Hello AFNI Team,
I am trying to input ROI data from an experiment into the Sleuth application from the Brainmap database. My only issue is that the irregular ROI has too many voxels for the Sleuth application to handle all at once. Could someone reccomend a solution on how to split my original ROI image into several (ideally 4) smaller ROI’s that could be added to equal my original image? My goal is that by feeding separate, smaller ROIs into the Sleuth application, I can still get the related data I need. I understand 3dcalc may be able to help, but specific suggestions on how to approach this problem would be greatly appreciated.
I have never used Sleuth or Brainmap, so I don’t know how chopping up your data will affect performance of the tool.
Two ideas that come to mind:
- if you know where your region is, you could use 3dcalc commands with i,j,k or x,y,z values to divide the brain into quadrants, and then select those. In the following, the “i”, “j” and “k” letters are literally those, but you would have to put in some number values for X0 and Y0, which would represent (integer) slice numbers:
3dcalc -a ROI_SET -expr 'a*step(X0 - i)*step(Y0 -j)' -prefix my_ROI_01.nii.gz
3dcalc -a ROI_SET -expr 'a*(1-step(X0-i))*step(Y0 -j)' -prefix my_ROI_02.nii.gz
3dcalc -a ROI_SET -expr 'a*(1-step(X0-i))*(1-step(Y0 -j))' -prefix my_ROI_03.nii.gz
3dcalc -a ROI_SET -expr 'a*step(X0-i)*(1-step(Y0 -j))' -prefix my_ROI_04.nii.gz
… and be sure to check visually3dcalc-ically that all parts are accounted for, i.e., the sum of these gives your original set.

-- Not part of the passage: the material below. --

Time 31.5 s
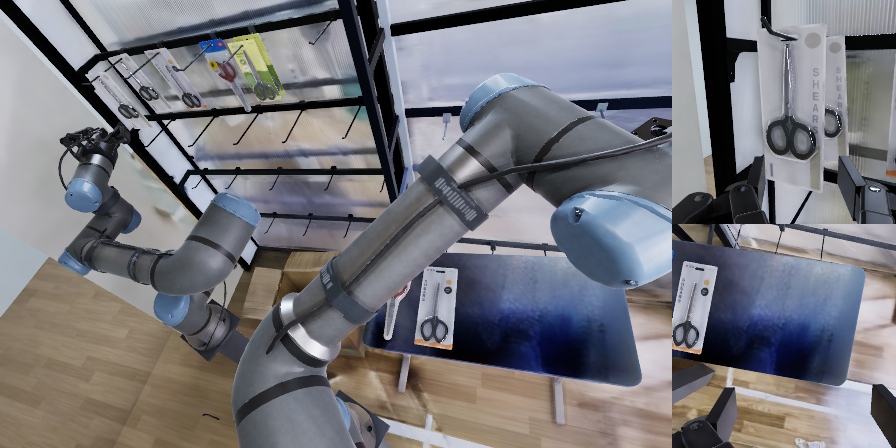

This would involve knowing the center of mass of your ROI, probably, for putting X0 and Y0 values that are useful; you could get that with 3dCM.
- You could make a random data set of four values, and then assign those overlaps to carry your volumes:
# Makes a data set of size ROI_SET whose integer voxel values are uniformly sampled from the inclusive interval [0..3].

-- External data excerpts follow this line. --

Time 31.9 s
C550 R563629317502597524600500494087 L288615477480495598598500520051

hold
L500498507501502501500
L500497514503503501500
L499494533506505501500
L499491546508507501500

3dcalc -a ROI_SET -expr 'iran(3)' -prefix RANDOM.nii.gz -overwrite
# now use those to parcellate the dset/region:
3dcalc -a ROI_SET -b RANDOM.nii.gz -expr 'a*equals(b,0)' -prefix my_ROI_01 -overwrite
3dcalc -a ROI_SET -b RANDOM.nii.gz -expr 'a*equals(b,1)' -prefix my_ROI_02 -overwrite
3dcalc -a ROI_SET -b RANDOM.nii.gz -expr 'a*equals(b,2)' -prefix my_ROI_03 -overwrite
3dcalc -a ROI_SET -b RANDOM.nii.gz -expr 'a*equals(b,3)' -prefix my_ROI_04 -overwrite
The benefit of this method is that your regions should be roughly the same sized by random luck (theoretically), regardless of your data set’s placement in space. Also, you don’t need to know its center of mass. (And again, you should doublecheck that everything went well by summing up your parcels and subtracting the result from the original, making sure that you get zero everywhere.)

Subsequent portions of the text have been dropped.